Chciałbym, by każdy czytelnik zadał sobie trzy proste pytania: Czy Niemcy, Francuzi, Anglicy, Amerykanie to narody rozrzutne? Skoro nie, to czemu motto ochrony przeciw powodziowej w tych krajach brzmi „Zostaw deszcz, tam, gdzie spadł”?. Czemu prowadzone są w tych, i innych krajach, ogromne projekty renaturyzacji cieków dla poprawy bezpieczeństwa powodziowego? Czemu wały odsuwa się tam jak najdalej od rzek, czemu zalanie łąki w dolinie rzeki nie jest powodzią?
Tyle powódź. Pani Grzesiewicz przypisała nam jeszcze jeden „sukces”- brudną Inę. Śpieszymy więc z wyjaśnieniem. Naturalne składniki ekosystemu rzecznego, jak nanosy humusowe- siedlisko larw minogów, czy rumosz drzewny- siedlisko milionów organizmów peryfitonowych,  to aspekt naszych działań ochrony naturalnych walorów naszych rzek i w pełni bierzemy na siebie odpowiedzialność za sprzeciw wobec chęci usuwania tych elementów biotopu naszych statutowych rzek, podobnie jak nadrzecznych zadrzewień- istotnego elementu zespołu zdolności rzek do samooczyszczania. Natomiast co roku zarastająca na wskutek nadmiernego nawożenia Ina oraz śmieci, worki foliowe, butelki pet itd. to już nie nasze dzieło, a całej społeczności nadrzecznej w zlewni. Polecam autorowi artykułu wycieczkę z Panią Grzesiewicz nad np. Krąpiel, gdzie są setki dzikich wysypisk śmieci nad samymi brzegami rzeki. Możemy także pokazać przykłady „sprzątania” cieków w wykonaniu meliorantów, gdzie usunięto wszystkie  naturalne zwałki, a pozostawiono w wodzie opony i tym podobne „ludzkie” wkłady do ekosystemu. Byłbym niesprawiedliwy, gdybym nie oddał meliorantom ich części „zasług”. Pozornie instytucja ta stoi w pozycji miedzy młotem, a kowadłem- z jednej strony rolnicy i wnioski o osuszanie, z drugiej społeczności nadrzeczne i konieczność bezpieczeństwa powodziowego.  Piszę „pozornie”, bowiem, tak naprawdę pracownicy tej instytucji stoją na pozycji stałego przerobu kasy, raz z tej, raz z drugiej strony i tylko to ich interesuje.
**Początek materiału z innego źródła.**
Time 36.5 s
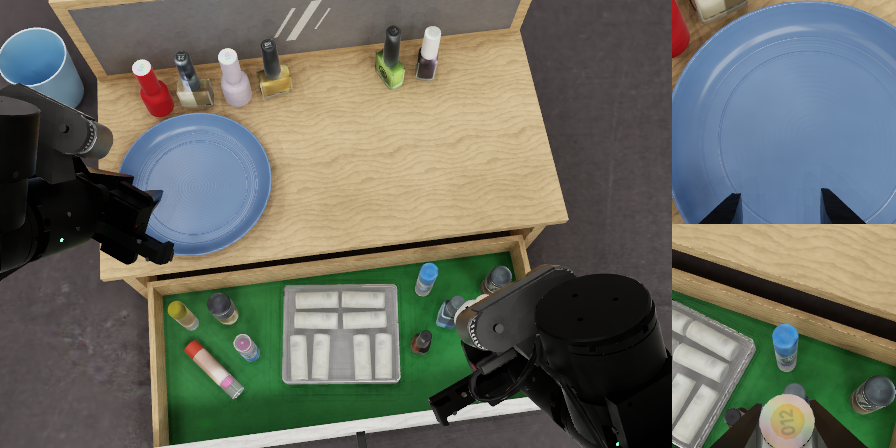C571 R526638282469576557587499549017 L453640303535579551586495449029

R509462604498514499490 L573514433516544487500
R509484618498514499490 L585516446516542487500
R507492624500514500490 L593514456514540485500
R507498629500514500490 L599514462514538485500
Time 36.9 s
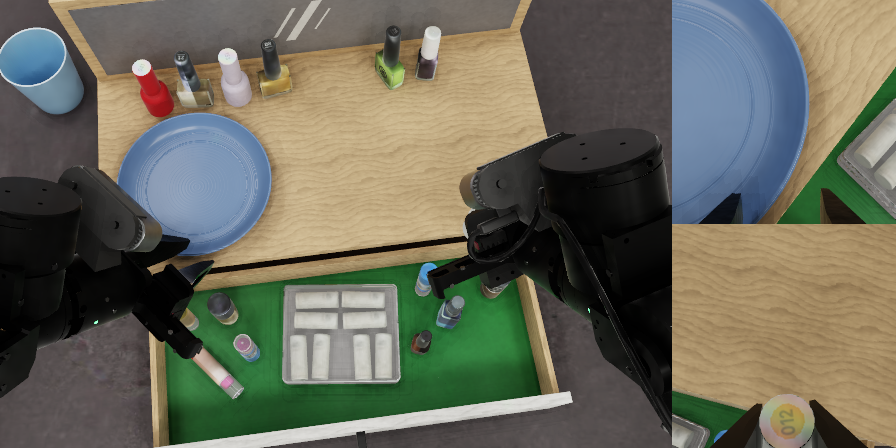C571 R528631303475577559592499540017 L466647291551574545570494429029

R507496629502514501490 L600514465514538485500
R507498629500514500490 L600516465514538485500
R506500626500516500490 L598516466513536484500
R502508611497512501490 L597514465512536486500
Równanie jest dość proste: regulacje dopływów rzek głównych= kasa +szybszy spływ= powodzie w dolinach rzek głównych= wnioski o regulacje rzek głównych= znów kasa. Kto za to płaci? Podatnik do końca Świata w tym systemie. Gambit..chyba, że ludzie wreszcie przejrzą na oczy i zmuszą administrację do realnej polityki przeciw powodziowej oraz oszczędzania zasobów wodnych, w tym zdyscyplinowania rolników i leśników, oraz urbanistów,  gdyż już dziś jesteśmy, jako kraj, ubożsi w wodę na głowę mieszkańca od Egiptu, wody opadowe zaś, zamiast zabezpieczać nasz kraj przed suszami, spływają błyskawicznie, topiąc przy okazji wielkie połacie Polski. I wszystko za nasze pieniądze.
Przewodniczący Towarzystwa Przyjaciół Rzek Iny i Gowienicy

 

-         Kilka przykładów powinno rzucić nieco światła, na realizowane tam nowoczesne zabezpieczenie przeciw powodziom: Projekt „Nowe życie dla Isar” www.neues-leben-fuer-die-isar.de przewidujący m.in. renaturyzację w celu ochrony przeciw powodziowej (plany 1995, początek prac 2000, zakończenie planowane 2011). Pierwsze działania zostały sprawdzone przy powodzi w roku 2005 i zdały egzamin. Poziom wody w 2005 sięgnął 5,36m – o 0,5m więcej niż w powodzi 1999 roku, mimo tego Monachium uniknęło zalania. Projekt wspierany przez ogólnokrajową organizację ekologiczną Bund Naturschutz. Rzeki Elbe, Mulde, Bauna- Po powodzi 2002 roku dostrzeżono, jak ważna jest  naturalna ochrona przeciwpowodziowa w górnym biegu rzeki. Dzięki działaniom renaturyzacyjnym rzeka może rozwinąć własną dynamikę, budując przy tym nowe meandry i przedłużając swój bieg, co powoduje spadek lustra wody w przypadku powodzi. Projekt „Decentralna ochrona przeciwpowodziowa nad Bauną”, odbudowany naturalny zbiornik retencyjny, długoterminowa ochrona miasta Baunatal przed powodzią. http://www.bil-witzenhausen.de/dienstleistung/ansicht/bil_9.html . Rzeka Gennach. Renaturyzacja po powodzi w roku 1999: Budowa nowych grobli, poszerzanie doliny rzeki. Prawy brzeg pozostaje nieumocniony, aby rzeka mogła się poszerzyć naturalnie. Jako bufor dla wody posadzono drzewa. Skład renaturyzowanej rzeki : Zmienny kształt brzegu umocnionego ze żwirowymi łachami, wolno oraz szybko płynące części rzeki, zróżnicowana głębokość, miękkie części dna, naturalna wegetacja roślin, zasiew brzegów rzeki krzewami, trawami i drzewami, pozostawienie roślin naturze. Zdjęcia : http://www.wwa-ke.bayern.de/projekte_und_programme/hochwasserschutz/lindenberg_oal/index.htm .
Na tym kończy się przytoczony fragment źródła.